很難得赴宴的一百五十位嘉賓當中沒有高官,沒有明星歌星(除了香港的許冠文,但他不應被視為明星吧),而在場的男士幾乎清一色穿上禮服,其中一部分更是最莊重的燕尾禮服,在國內這種場面是絕無僅有的。還有在場內除了展示贊助十三位元媛的首飾及鑽冕的法國珠寶名牌 Chaumet 的鑽飾之外,竟沒有掛上任何商品的商標或宣傳,把商業元素減到最低,確是帶來一份久違了的眼耳清淨的舒暢。

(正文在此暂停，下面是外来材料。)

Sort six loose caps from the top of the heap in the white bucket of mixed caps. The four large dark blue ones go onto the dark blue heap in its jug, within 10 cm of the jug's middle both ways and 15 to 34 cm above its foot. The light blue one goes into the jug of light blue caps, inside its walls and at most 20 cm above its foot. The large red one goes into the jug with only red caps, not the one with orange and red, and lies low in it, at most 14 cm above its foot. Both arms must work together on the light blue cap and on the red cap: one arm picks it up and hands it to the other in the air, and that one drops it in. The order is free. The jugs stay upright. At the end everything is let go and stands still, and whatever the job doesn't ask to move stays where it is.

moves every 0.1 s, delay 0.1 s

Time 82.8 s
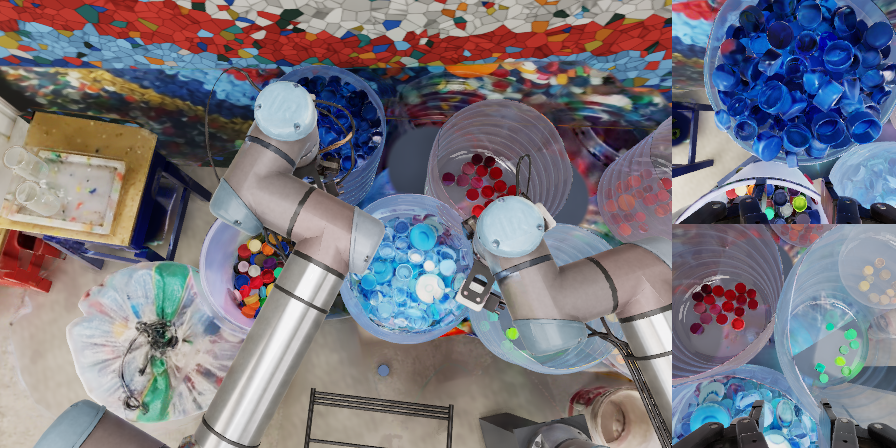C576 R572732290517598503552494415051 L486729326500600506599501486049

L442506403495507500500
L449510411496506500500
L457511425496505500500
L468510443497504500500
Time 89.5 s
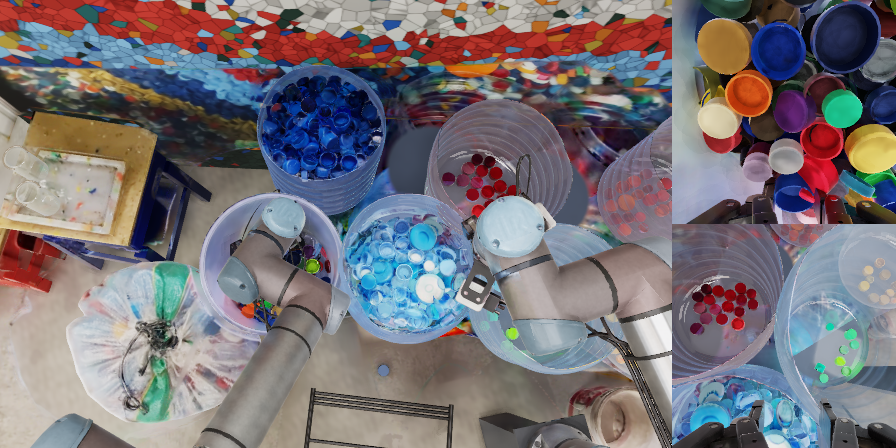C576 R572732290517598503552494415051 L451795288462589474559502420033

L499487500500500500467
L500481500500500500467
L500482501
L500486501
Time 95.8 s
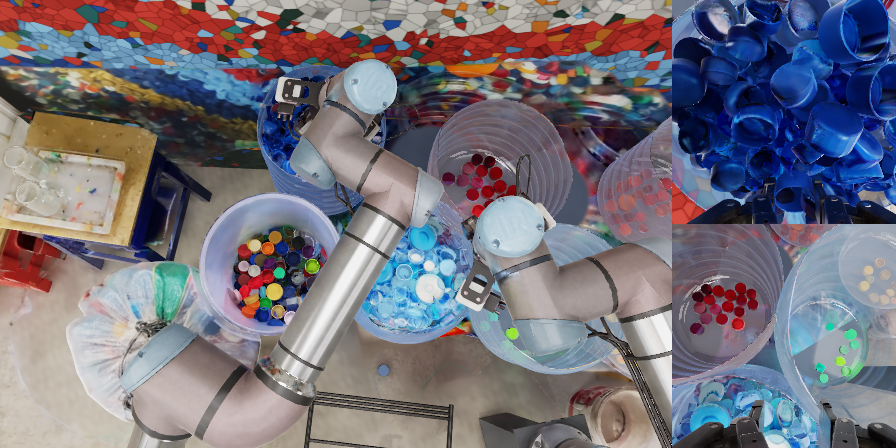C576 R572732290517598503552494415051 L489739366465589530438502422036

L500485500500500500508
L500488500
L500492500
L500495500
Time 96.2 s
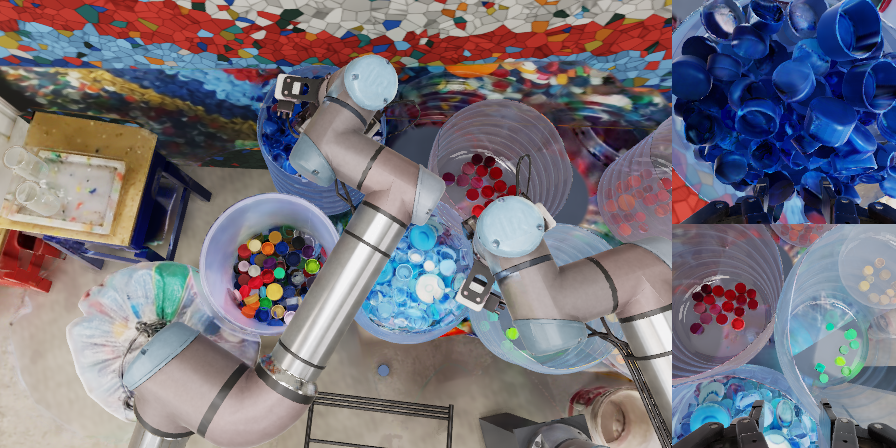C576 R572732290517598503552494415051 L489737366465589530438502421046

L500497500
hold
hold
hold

與上流社會作配對,很多時會使人本末倒置,把自己以至身邊所有事情都看得太認真;過份著緊要提升自己,過份努力去過優質生活,皆可以變成沉重的心理負擔,令人疲累不已。其實真正抵達上流社會那群從來都是 take it easy,是輕鬆的,不經意的,周采茨說當年佐治三世首次舉行 Debutante Ball 相信都是抱著有趣好玩的心態,她接受 BBC 訪問,講到籌辦這個元媛舞會時也沒有搬出冠冕堂皇大條道理,只是笑說﹕「女孩子終歸是女孩子,女孩子都愛做公主,那怕只做一個晚上 ……」
她的團隊花瞭如此多心血,勞心勞力,也許就是讓這十三個女孩子做一晚公主那麼簡單,而「那麼簡單」不正就是奢侈的至高境界?
忘記說,前文提到那兩個感動到流淚的公關,她們都是女的,顯然愛做公主的心態確是不分年齡的。